El Financiero / 1
Lo utilizamos para burlarnos de nosotros mismos cuando nos equivocamos y parece preferible declararse el más torpe del mundo antes de que alguien más lo diga. Es una forma de expresión sarcástica, quizá un intento por no tomarnos muy en serio lo que nos duele.
Por ejemplo, tal vez hemos pensado que somos los peores padres y madres porque esta semana pedimos pizza 3 veces en lugar de cocinar para nuestros hijos, porque les gritamos mucho esta semana que ha sido tensa en el trabajo o en la que estuvimos enfermos y cualquier petición fuera del plan o la rutina, nos puso al borde del ataque de nervios.
La línea que separa el autodesprecio del autocastigo es fina, porque el segundo deriva en culpa y autodevaluación como sentimientos dominantes. La forma de hablar con nosotros mismos revela la relación que tenemos con nuestro mundo interior. Es posible pensar cosas horribles y ser sádicos en el trato que nos damos.
Con los hijos es muy fácil recurrir al autocastigo porque es complejo ser padres y muy común sentir que la misión nos queda grande. La presión a veces quiebra hasta a los más fuertes: las crisis de salud, emocionales, los trastornos del aprendizaje o del desarrollo, la separación y el divorcio, tener que dividir la vida entre la casa y la calle, la llegada de la adolescencia, las adicciones, en fin. Todos son momentos que nos confrontan por no haber podido ser los padres ideales que nadie tuvo, nadie es y nadie será, porque no existen.
Hablarnos con poco respeto, de modo hostil, describirnos como malos padres o madres, es una trampa; pensarnos malos padres solo nos debilita más. Lo que es útil es darnos cuenta cuando nos decimos cosas horribles, que no es igual a reconocer los errores ni a intentar reparación y aprendizaje en las áreas en las que no hemos podido ser fuertes hasta ahora.
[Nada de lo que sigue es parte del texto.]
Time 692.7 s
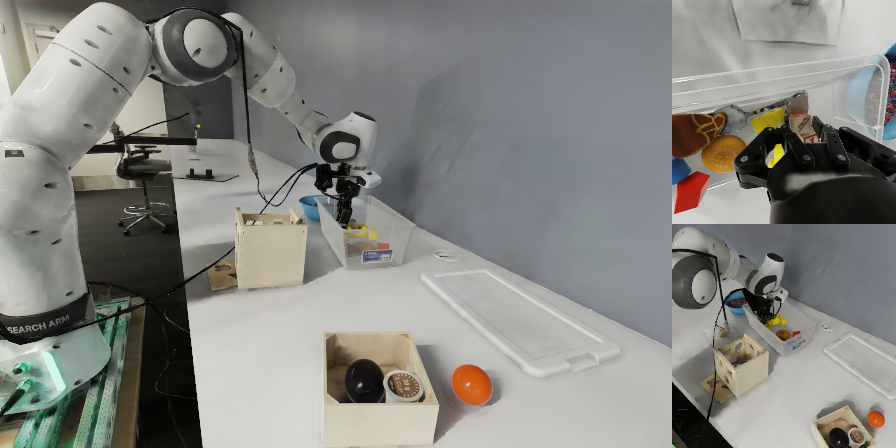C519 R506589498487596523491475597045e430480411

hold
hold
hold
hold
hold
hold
Atormentarse y rumiar los errores cometidos solo sirve para alimentar una espiral infinita de culpa. A veces la mejor solución es ser práctico frente a los problemas y buscar la sencillez. La pregunta que hay que hacerse es si lo que hacemos es útil para conseguir un objetivo. Por ejemplo: frente al cansancio del final del día, puede elegirse gritarle a los hijos (conducta inútil), conseguir que se tensen y que se vuelvan aún menos cooperativos. O puede elegirse respirar hondo, hablar despacio, elegir las palabras con cuidado y sostener una conversación con ellos para librar el final del día de una forma más apacible (conducta útil).
No somos buenos o malos padres, ni buenos o malos empleados o parejas o amigos. Dividir el mundo en bueno y malo siempre ha sido semilla de fanatismo y en el caso de la vida personal, causa de depresión, ansiedad, mal carácter, agotamiento y autodevaluación.
Hay que preguntarse de manera más desapasionada, si nuestras conductas son útiles o inútiles para la causa que estamos persiguiendo. Educar a nuestros hijos, concretar un proyecto profesional, consolidar una relación amorosa, lo que sea. Es un principio sabio y aplicable para todo en la vida.
Es posible que si aprendemos a hablarnos con más respeto por nuestro valor y dignidad, también hagamos lo mismo quienes nos rodean y seamos capaces entonces de establecer una comunicación que construya acuerdos, paz y respeto.
El amor propio es uno de los capitales humanos que más deberíamos cuidar. Las palabras que elegimos para describirnos y para contar nuestra historia sí hacen una diferencia en la construcción de la identidad. Pensar bien de uno no es ser indulgente y sí es el principio para lograr metas valiosas. Reconocer nuestras capacidades y dejar de lacerarnos con nuestros defectos es una condición sin la cual el amor, la amistad, una paternidad suficientemente amorosa o la realización profesional, son imposibles.